On Thu, Jun 2, 2016 at 8:21 AM, Salman Khan <
sakha...@gmail.com> wrote:
> URLs gets encoded when passed through OWASP HTML Sanitizer. A sample policy
> (Ebay policy) was used.
> Input String <a href="mailto:
x...@company.com" > Email </a> results in <a
> href="mailto:
xxx@
company.com"> Email </a>
How is this causing problems? This seems like a reasonable output for
that input.
> In case there is space infront between quotes of href it is not accepted.
> For eg
> Input String <a href = "
http://www.google.com "> GOOGLE </a> reuts in <a>
> GOOGLE </a>
This looks like a bug.
https://www.w3.org/TR/html5/links.html#attr-hyperlink-href says
"""The href attribute on a and area elements must have a value that is
a valid URL potentially surrounded by spaces."""

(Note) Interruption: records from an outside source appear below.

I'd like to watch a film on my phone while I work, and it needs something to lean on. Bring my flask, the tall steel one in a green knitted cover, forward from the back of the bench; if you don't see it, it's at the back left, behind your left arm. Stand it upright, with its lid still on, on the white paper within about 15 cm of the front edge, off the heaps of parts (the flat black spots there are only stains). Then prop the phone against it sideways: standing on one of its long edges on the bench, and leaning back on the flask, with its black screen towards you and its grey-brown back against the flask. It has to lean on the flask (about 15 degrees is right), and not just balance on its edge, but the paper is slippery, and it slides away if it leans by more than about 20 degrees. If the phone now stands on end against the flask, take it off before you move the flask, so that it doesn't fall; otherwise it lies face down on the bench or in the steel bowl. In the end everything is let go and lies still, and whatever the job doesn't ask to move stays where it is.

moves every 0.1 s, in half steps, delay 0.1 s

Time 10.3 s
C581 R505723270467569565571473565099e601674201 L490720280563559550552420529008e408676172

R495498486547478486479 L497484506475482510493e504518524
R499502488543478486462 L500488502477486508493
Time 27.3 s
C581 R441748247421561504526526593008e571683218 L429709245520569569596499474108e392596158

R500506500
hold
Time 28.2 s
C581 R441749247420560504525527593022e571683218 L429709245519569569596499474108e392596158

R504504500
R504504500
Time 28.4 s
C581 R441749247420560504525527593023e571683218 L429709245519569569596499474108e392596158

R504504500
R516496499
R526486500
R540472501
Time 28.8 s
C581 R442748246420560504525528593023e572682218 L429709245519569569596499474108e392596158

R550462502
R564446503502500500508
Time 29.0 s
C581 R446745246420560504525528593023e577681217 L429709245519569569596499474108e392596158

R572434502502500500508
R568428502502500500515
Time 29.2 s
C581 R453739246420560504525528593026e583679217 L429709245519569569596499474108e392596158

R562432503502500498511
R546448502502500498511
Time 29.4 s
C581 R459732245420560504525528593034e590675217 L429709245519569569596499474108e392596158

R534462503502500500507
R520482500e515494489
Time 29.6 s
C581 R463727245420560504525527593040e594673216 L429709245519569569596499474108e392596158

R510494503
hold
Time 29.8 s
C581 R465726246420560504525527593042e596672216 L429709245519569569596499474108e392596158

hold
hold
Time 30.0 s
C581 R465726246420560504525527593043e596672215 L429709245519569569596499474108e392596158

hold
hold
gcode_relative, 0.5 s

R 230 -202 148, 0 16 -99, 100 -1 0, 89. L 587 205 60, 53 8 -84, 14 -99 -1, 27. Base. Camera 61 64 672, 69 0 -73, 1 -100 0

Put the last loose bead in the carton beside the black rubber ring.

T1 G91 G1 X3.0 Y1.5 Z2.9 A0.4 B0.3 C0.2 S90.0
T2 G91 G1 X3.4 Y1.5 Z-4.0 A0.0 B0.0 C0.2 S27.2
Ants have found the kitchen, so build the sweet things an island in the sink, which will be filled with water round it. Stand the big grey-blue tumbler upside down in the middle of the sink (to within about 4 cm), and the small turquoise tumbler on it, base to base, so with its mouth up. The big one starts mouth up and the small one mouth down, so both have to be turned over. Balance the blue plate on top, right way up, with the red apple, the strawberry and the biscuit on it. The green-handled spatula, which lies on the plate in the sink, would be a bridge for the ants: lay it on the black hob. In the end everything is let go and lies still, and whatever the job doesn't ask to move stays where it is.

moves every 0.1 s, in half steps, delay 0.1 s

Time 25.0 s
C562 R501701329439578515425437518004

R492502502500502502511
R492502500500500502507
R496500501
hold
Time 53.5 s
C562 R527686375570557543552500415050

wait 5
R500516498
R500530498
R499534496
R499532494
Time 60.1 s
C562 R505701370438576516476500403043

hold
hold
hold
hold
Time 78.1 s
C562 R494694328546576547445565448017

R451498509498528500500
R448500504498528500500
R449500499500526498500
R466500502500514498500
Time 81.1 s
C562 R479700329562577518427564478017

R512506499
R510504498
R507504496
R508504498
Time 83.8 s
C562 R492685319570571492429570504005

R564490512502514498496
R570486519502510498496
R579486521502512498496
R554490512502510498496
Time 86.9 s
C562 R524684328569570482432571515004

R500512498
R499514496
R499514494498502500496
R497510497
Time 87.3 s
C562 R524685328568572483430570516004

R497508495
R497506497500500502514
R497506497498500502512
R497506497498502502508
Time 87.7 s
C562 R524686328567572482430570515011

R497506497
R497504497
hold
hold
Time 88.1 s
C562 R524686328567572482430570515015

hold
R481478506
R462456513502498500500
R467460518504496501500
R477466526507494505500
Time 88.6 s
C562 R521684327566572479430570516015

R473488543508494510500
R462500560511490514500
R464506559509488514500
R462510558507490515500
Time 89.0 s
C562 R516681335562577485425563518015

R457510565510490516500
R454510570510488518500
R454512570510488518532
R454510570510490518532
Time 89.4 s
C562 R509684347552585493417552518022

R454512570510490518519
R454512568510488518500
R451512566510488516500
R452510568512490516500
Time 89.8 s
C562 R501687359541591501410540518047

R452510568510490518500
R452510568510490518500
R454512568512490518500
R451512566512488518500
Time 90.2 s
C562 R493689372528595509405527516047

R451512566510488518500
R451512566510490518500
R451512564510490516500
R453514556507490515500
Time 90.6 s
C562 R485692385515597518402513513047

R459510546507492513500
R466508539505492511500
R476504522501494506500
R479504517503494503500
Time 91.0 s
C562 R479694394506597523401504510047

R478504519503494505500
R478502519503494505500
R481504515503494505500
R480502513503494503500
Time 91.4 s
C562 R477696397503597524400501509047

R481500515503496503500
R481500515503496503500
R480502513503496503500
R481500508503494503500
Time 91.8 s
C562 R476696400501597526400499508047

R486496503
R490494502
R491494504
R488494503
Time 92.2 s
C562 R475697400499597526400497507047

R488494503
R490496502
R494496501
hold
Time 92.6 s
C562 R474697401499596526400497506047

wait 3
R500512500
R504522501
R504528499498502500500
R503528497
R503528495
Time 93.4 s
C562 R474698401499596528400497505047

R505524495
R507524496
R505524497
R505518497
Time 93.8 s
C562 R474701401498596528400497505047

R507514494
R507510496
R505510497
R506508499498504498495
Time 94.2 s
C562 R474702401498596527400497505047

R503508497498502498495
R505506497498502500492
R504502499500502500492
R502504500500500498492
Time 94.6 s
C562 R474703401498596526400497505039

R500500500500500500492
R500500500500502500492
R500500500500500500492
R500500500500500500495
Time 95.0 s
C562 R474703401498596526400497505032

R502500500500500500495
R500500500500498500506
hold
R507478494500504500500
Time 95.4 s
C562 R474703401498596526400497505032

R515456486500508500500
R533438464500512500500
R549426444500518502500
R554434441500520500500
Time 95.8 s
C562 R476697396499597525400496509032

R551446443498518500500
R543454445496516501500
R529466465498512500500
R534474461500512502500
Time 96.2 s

https://www.w3.org/TR/html5/infrastructure.html#strip-leading-and-trailing-whitespace
explains what space means
"""When a user agent is to strip leading and trailing whitespace from
a string, the user agent must remove all space characters that are at
the start or end of the string."""
and
https://www.w3.org/TR/html5/infrastructure.html#space-character says
"""The space characters, for the purposes of this specification, are
U+0020 SPACE, "tab" (U+0009), "LF" (U+000A), "FF" (U+000C), and "CR"
(U+000D)."""
so I can try to get the URL sanitizing code to strip leading and
trailing space first.